Coupled Active Control Technique for Oscillating Blades in a Cycloidal Rotor Using CFD and ANN Analysis by Including 3D End Wall Effects

Cycloidal rotors have shown to be susceptible to achieving larger efficiency enhancements when being subjected to various designs and operating conditions. In this work, an improvement on the performance of a unmanned aerial vehicle (UAV)-scale cycloidal rotor is demonstrated at hovering mode and for various operating conditions with three end wall designs. The novel concept of actively controlling the pitching oscillations at different rotational speeds is obtained from a coupled methodology of computational fluid dynamics (CFD) and artificial neural network (ANN). In this approach, rather than a free-sided rotor, the effects of employing single and double end walls are targeted for optimizing the operation at hover state. A detailed database from numerous combinations of operating conditions is obtained from CFD predictions. Over 18 principal parameters are processed and computed along the continuous 360 degrees circular trace, which is showing novel results. Subsequent to performing a precise database from the rotating-oscillating blades under various operating conditions for all three designs, the ANN approach is trained from the CFD data for optimization analysis and to propose the optimum pitching schedules by using a parametric study on the cyclorotor performance at each operating condition. Because each design can be used in its specific application, the optimum operating state for each of the end wall designs is further illustrated and reported as baseline data. The coupled analysis from CFD and ANN methodologies reports the efficiency achieved with free sides, doubled end walls, and a single side end wall, respectively.

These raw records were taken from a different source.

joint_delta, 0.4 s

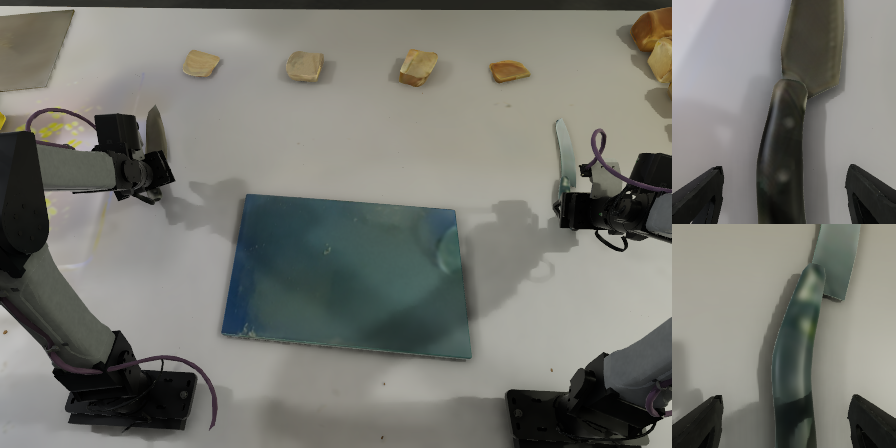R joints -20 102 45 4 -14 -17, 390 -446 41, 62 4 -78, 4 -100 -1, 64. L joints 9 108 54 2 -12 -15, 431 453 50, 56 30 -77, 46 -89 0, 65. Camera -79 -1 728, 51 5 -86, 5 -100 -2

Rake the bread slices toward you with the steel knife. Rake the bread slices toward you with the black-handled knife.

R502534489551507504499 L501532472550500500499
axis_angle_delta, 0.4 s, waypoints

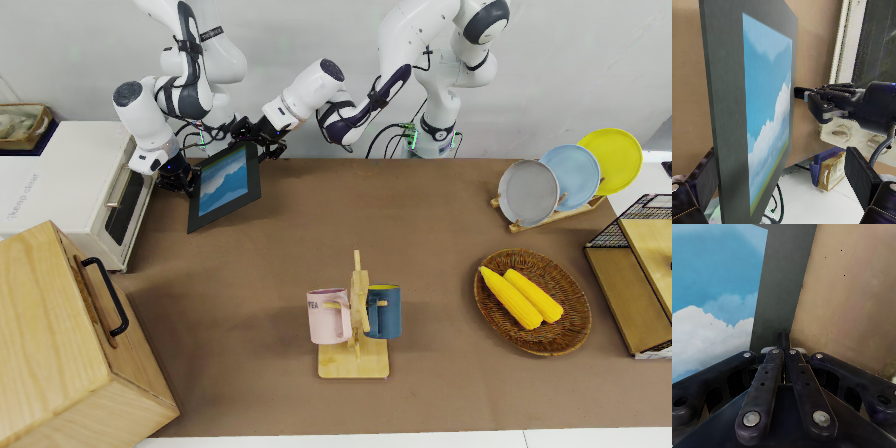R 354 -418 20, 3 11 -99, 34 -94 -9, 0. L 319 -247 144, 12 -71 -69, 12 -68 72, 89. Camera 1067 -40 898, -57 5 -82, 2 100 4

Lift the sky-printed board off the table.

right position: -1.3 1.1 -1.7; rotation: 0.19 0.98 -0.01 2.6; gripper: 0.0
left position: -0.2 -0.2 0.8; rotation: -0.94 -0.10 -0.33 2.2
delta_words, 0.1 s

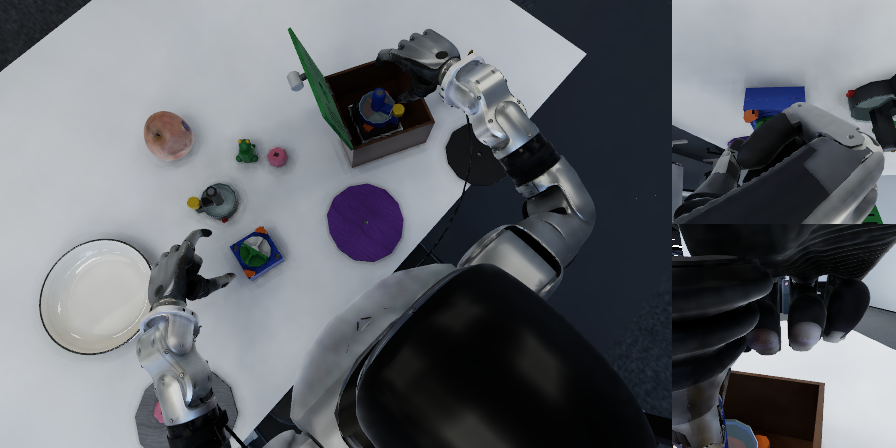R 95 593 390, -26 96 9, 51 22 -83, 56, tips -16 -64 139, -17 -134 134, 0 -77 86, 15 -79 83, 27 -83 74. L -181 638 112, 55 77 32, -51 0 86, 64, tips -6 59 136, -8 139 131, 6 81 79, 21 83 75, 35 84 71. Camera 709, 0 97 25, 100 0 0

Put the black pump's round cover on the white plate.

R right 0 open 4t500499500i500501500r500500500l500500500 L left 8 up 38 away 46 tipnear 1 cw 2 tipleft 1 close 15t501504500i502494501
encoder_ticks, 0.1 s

Moreover, employing a single side end wall results in 18.8% efficiency, and the double-sided model in 13.6% efficiency reduction compared with the free-sided cyclorotor. The computations on horizontal and vertical force productions are revealing an 8% and 11% higher horizontal force for the free-sides design than those of double end wall and single end wall models, and an average of 7% and 16% higher values in vertical force generation in double end wall model compared with free-sided and single end wall designs. (C) 2021 American Society of Civil Engineers.